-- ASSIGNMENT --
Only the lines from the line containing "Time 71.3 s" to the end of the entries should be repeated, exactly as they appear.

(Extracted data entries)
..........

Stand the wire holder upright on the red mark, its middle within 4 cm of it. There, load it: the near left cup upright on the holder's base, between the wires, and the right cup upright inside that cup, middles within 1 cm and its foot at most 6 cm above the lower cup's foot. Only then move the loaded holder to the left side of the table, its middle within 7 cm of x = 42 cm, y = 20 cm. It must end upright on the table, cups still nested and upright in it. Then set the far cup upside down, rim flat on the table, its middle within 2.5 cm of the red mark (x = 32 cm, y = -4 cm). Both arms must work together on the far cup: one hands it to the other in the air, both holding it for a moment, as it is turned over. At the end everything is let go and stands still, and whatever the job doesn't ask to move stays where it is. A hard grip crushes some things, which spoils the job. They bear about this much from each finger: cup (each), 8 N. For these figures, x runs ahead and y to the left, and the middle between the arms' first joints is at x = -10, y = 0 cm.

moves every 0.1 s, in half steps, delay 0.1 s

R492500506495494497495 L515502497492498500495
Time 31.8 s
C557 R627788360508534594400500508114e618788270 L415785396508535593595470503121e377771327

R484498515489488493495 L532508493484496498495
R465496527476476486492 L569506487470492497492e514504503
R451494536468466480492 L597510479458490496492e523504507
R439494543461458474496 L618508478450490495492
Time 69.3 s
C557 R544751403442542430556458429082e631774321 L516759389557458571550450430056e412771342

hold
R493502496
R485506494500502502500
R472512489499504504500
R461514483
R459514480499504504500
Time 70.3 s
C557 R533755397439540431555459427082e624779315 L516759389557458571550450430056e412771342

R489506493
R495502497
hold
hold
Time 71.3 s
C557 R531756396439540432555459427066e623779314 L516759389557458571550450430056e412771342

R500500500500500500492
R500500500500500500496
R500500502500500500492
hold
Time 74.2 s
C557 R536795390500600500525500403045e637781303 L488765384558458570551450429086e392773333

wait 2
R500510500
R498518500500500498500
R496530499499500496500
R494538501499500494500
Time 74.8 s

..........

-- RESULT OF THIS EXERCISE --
Time 71.3 s
C557 R531756396439540432555459427066e623779314 L516759389557458571550450430056e412771342

R500500500500500500492
R500500500500500500496
R500500502500500500492
hold
Time 74.2 s
C557 R536795390500600500525500403045e637781303 L488765384558458570551450429086e392773333

wait 2
R500510500
R498518500500500498500
R496530499499500496500
R494538501499500494500
Time 74.8 s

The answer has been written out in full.